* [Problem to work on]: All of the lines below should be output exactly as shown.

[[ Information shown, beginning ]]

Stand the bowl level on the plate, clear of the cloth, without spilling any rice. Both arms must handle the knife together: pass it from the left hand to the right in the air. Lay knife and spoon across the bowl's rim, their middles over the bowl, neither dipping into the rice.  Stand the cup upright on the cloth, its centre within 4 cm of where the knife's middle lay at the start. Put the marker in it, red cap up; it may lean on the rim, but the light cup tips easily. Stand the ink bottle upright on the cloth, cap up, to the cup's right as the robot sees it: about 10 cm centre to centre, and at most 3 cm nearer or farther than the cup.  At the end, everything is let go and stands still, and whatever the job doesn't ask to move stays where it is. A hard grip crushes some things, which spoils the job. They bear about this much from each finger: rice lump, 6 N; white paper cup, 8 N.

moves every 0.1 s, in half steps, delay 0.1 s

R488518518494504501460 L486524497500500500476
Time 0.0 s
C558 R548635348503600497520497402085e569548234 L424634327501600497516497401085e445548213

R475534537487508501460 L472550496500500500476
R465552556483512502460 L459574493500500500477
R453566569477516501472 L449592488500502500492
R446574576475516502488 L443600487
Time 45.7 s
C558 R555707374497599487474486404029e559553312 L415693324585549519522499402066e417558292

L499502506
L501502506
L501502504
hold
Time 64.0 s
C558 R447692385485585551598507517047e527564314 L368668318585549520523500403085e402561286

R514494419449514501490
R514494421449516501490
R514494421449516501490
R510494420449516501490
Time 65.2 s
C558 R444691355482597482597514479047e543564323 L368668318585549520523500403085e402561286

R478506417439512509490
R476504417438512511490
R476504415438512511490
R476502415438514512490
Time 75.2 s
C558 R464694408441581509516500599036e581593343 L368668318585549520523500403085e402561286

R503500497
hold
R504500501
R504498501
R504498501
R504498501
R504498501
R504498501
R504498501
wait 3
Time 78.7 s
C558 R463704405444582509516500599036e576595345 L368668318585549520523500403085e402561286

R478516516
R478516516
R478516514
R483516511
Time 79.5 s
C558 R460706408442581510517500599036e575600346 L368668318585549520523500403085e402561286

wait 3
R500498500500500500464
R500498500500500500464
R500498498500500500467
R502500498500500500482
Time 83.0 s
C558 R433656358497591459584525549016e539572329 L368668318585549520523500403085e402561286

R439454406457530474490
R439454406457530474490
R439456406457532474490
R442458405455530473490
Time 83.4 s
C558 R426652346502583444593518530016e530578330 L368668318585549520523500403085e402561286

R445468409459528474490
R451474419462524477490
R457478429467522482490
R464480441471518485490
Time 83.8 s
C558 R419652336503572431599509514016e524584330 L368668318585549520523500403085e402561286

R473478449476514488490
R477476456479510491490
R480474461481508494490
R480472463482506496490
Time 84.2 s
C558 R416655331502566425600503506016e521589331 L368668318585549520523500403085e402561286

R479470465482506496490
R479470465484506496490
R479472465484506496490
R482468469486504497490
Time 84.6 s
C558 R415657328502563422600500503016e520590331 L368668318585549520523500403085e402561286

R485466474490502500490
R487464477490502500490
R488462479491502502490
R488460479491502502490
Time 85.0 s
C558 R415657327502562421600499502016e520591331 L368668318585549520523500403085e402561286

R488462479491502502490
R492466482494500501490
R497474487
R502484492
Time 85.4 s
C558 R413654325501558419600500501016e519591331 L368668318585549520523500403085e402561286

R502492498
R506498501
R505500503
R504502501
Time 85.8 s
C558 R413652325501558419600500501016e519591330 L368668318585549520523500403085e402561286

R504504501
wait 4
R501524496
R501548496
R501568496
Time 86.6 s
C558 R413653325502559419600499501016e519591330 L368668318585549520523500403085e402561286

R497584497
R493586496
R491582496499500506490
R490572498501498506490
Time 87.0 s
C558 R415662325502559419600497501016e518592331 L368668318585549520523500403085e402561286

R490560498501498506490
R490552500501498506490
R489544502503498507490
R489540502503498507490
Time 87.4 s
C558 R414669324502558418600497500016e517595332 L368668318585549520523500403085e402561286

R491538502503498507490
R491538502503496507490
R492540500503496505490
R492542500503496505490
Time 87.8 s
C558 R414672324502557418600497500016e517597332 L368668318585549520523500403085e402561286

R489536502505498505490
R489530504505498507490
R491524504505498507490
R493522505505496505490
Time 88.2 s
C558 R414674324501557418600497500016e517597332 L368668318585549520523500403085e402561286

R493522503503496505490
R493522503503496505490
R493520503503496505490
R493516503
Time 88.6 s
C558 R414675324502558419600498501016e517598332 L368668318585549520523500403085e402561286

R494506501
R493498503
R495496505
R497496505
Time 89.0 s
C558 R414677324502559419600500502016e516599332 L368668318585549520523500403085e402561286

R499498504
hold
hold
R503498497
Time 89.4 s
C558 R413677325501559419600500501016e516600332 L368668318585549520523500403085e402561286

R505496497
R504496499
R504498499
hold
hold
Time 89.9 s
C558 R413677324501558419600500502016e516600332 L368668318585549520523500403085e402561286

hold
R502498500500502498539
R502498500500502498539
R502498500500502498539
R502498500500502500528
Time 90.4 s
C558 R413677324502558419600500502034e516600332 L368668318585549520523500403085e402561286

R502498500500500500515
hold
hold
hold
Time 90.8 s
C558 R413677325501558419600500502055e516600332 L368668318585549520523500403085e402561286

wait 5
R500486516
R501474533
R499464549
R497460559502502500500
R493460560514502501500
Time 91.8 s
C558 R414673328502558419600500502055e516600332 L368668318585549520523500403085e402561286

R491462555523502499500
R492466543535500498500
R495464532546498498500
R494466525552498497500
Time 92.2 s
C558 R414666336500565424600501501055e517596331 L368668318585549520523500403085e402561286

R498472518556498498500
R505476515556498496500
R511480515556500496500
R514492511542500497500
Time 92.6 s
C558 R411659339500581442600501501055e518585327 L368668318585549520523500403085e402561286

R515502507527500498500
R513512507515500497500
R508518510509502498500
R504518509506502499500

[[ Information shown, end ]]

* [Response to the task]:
Stand the bowl level on the plate, clear of the cloth, without spilling any rice. Both arms must handle the knife together: pass it from the left hand to the right in the air. Lay knife and spoon across the bowl's rim, their middles over the bowl, neither dipping into the rice.  Stand the cup upright on the cloth, its centre within 4 cm of where the knife's middle lay at the start. Put the marker in it, red cap up; it may lean on the rim, but the light cup tips easily. Stand the ink bottle upright on the cloth, cap up, to the cup's right as the robot sees it: about 10 cm centre to centre, and at most 3 cm nearer or farther than the cup.  At the end, everything is let go and stands still, and whatever the job doesn't ask to move stays where it is. A hard grip crushes some things, which spoils the job. They bear about this much from each finger: rice lump, 6 N; white paper cup, 8 N.

moves every 0.1 s, in half steps, delay 0.1 s

R488518518494504501460 L486524497500500500476
Time 0.0 s
C558 R548635348503600497520497402085e569548234 L424634327501600497516497401085e445548213

R475534537487508501460 L472550496500500500476
R465552556483512502460 L459574493500500500477
R453566569477516501472 L449592488500502500492
R446574576475516502488 L443600487
Time 45.7 s
C558 R555707374497599487474486404029e559553312 L415693324585549519522499402066e417558292

L499502506
L501502506
L501502504
hold
Time 64.0 s
C558 R447692385485585551598507517047e527564314 L368668318585549520523500403085e402561286

R514494419449514501490
R514494421449516501490
R514494421449516501490
R510494420449516501490
Time 65.2 s
C558 R444691355482597482597514479047e543564323 L368668318585549520523500403085e402561286

R478506417439512509490
R476504417438512511490
R476504415438512511490
R476502415438514512490
Time 75.2 s
C558 R464694408441581509516500599036e581593343 L368668318585549520523500403085e402561286

R503500497
hold
R504500501
R504498501
R504498501
R504498501
R504498501
R504498501
R504498501
wait 3
Time 78.7 s
C558 R463704405444582509516500599036e576595345 L368668318585549520523500403085e402561286

R478516516
R478516516
R478516514
R483516511
Time 79.5 s
C558 R460706408442581510517500599036e575600346 L368668318585549520523500403085e402561286

wait 3
R500498500500500500464
R500498500500500500464
R500498498500500500467
R502500498500500500482
Time 83.0 s
C558 R433656358497591459584525549016e539572329 L368668318585549520523500403085e402561286

R439454406457530474490
R439454406457530474490
R439456406457532474490
R442458405455530473490
Time 83.4 s
C558 R426652346502583444593518530016e530578330 L368668318585549520523500403085e402561286

R445468409459528474490
R451474419462524477490
R457478429467522482490
R464480441471518485490
Time 83.8 s
C558 R419652336503572431599509514016e524584330 L368668318585549520523500403085e402561286

R473478449476514488490
R477476456479510491490
R480474461481508494490
R480472463482506496490
Time 84.2 s
C558 R416655331502566425600503506016e521589331 L368668318585549520523500403085e402561286

R479470465482506496490
R479470465484506496490
R479472465484506496490
R482468469486504497490
Time 84.6 s
C558 R415657328502563422600500503016e520590331 L368668318585549520523500403085e402561286

R485466474490502500490
R487464477490502500490
R488462479491502502490
R488460479491502502490
Time 85.0 s
C558 R415657327502562421600499502016e520591331 L368668318585549520523500403085e402561286

R488462479491502502490
R492466482494500501490
R497474487
R502484492
Time 85.4 s
C558 R413654325501558419600500501016e519591331 L368668318585549520523500403085e402561286

R502492498
R506498501
R505500503
R504502501
Time 85.8 s
C558 R413652325501558419600500501016e519591330 L368668318585549520523500403085e402561286

R504504501
wait 4
R501524496
R501548496
R501568496
Time 86.6 s
C558 R413653325502559419600499501016e519591330 L368668318585549520523500403085e402561286

R497584497
R493586496
R491582496499500506490
R490572498501498506490
Time 87.0 s
C558 R415662325502559419600497501016e518592331 L368668318585549520523500403085e402561286

R490560498501498506490
R490552500501498506490
R489544502503498507490
R489540502503498507490
Time 87.4 s
C558 R414669324502558418600497500016e517595332 L368668318585549520523500403085e402561286

R491538502503498507490
R491538502503496507490
R492540500503496505490
R492542500503496505490
Time 87.8 s
C558 R414672324502557418600497500016e517597332 L368668318585549520523500403085e402561286

R489536502505498505490
R489530504505498507490
R491524504505498507490
R493522505505496505490
Time 88.2 s
C558 R414674324501557418600497500016e517597332 L368668318585549520523500403085e402561286

R493522503503496505490
R493522503503496505490
R493520503503496505490
R493516503
Time 88.6 s
C558 R414675324502558419600498501016e517598332 L368668318585549520523500403085e402561286

R494506501
R493498503
R495496505
R497496505
Time 89.0 s
C558 R414677324502559419600500502016e516599332 L368668318585549520523500403085e402561286

R499498504
hold
hold
R503498497
Time 89.4 s
C558 R413677325501559419600500501016e516600332 L368668318585549520523500403085e402561286

R505496497
R504496499
R504498499
hold
hold
Time 89.9 s
C558 R413677324501558419600500502016e516600332 L368668318585549520523500403085e402561286

hold
R502498500500502498539
R502498500500502498539
R502498500500502498539
R502498500500502500528
Time 90.4 s
C558 R413677324502558419600500502034e516600332 L368668318585549520523500403085e402561286

R502498500500500500515
hold
hold
hold
Time 90.8 s
C558 R413677325501558419600500502055e516600332 L368668318585549520523500403085e402561286

wait 5
R500486516
R501474533
R499464549
R497460559502502500500
R493460560514502501500
Time 91.8 s
C558 R414673328502558419600500502055e516600332 L368668318585549520523500403085e402561286

R491462555523502499500
R492466543535500498500
R495464532546498498500
R494466525552498497500
Time 92.2 s
C558 R414666336500565424600501501055e517596331 L368668318585549520523500403085e402561286

R498472518556498498500
R505476515556498496500
R511480515556500496500
R514492511542500497500
Time 92.6 s
C558 R411659339500581442600501501055e518585327 L368668318585549520523500403085e402561286

R515502507527500498500
R513512507515500497500
R508518510509502498500
R504518509506502499500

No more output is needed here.